Having been a part of so many musicians’ rise to fame, Mama Jan knows a thing or two about what makes a star, and who real stars are. When asked about the pandemic induced uptick in social media stardom, she definitely has some thoughts: “During the pandemic, we saw labels scouring the internet looking for talent, and we’ve seen an inordinate amount of celebrity-driven Instagram and TikTokers being signed. I understand that labels see someone with 2.8 million followers and they want to sign that following, but then they call me and say they need me to teach these people to sing,” Smith shares. “I think people are starving for authenticity, and I am in the business of growing artists. That’s what we say at Jan Smith Studios.” And when Smith says artists, she has very specific ideas about what that means. “People think they want a celebrity lifestyle and that a tour bus looks really fun until you have to sleep on one for 86 days,” she laughs. “People don’t really understand the hard work [required in the music industry] and many more hours than most people put into a day job. People can have great voices, but are those people true artists?” And what exactly is a true artist according to the one and only Mama Jan? “I know it when I see it and hear it,” she says. “Not all true artists get to be in the mainstream eye, plus, being a celebrity and being an artist are two different things,” she points out. “Sometimes, the two collide, but a real star is what a true artist rises to in their celebrity.”

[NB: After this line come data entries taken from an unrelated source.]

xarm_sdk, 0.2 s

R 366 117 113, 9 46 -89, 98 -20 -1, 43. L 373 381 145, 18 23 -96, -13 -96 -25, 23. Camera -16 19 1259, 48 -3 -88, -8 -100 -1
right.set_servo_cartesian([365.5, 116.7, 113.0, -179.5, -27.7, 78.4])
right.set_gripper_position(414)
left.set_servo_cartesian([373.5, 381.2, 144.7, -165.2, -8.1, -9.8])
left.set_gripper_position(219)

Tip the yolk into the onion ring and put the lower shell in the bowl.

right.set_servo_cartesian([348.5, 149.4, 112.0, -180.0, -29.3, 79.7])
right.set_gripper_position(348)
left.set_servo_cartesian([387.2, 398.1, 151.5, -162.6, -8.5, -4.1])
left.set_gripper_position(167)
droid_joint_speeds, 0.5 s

So while not many TikTokers are catching Smith's eye these days, what young artists are? “I have some incredible artists in my house,” she says. One is Sage Hammond who moved here at 15 just to work with me, and she has an amazing voice that will shake the rafters. We were about to release her new stuff when the pandemic hit, but it will release soon.” Other up-and-comers under the watchful eye and talented guidance of the Jan Smith Studios team include Grace Asbury, a young rapper named Whoada, singer CeCe Benz, and a rock band named Dim.


It's clear that the list of things that make Mama Jan special is long, but one of the items on that list is that she’s never compromised the foundation of who Jan Smith is. One of those cornerstones is that she’s a Georgia Peach. “I’ve traveled all over the world from China to Canada to Israel, but I chose to stay living in Georgia on purpose,” she says. “Atlanta is a little big town that I’ve watched grow from the time I was a child. I love this town. I love our skyline! And Georgia’s thriving right now. Not only the music industry and what Atlanta artists and producers and songwriters are creating, but also the film and television industries here. It’s a special place to be, and with the level of talent and the cost of living, my opinion is the future of Atlanta and Georgia looks pretty bright. And I’m glad I’m already here and solid as far as a brand and my business and my reputation.”

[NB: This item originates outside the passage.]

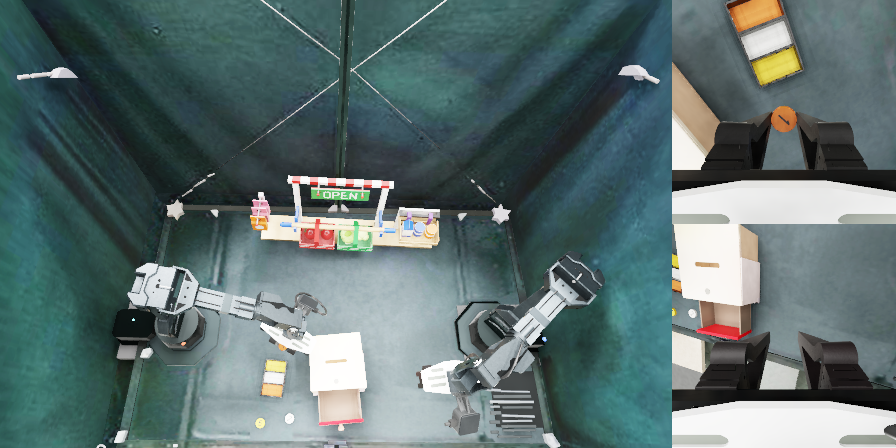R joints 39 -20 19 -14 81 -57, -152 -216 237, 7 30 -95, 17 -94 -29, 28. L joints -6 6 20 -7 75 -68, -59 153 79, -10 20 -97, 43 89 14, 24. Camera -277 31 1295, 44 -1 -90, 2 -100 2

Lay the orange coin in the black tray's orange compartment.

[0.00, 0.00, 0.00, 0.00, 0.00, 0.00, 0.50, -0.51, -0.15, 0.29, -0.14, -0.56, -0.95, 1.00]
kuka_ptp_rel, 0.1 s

Another integral part of Smith is that she’s a woman of faith. “Everything goes back to the way I was raised, and that’s to treat other people the way you want to be treated and to tell them the truth,” she shares. “I think God has me in a position to be an example, and our studio is a light on a hill. People need to know that somebody cares about them and that they’re loved and that someone will pray for them, and if ‘Mama’s Music House’ can be that place for artists, I consider myself successful.” Mama knows best, indeed.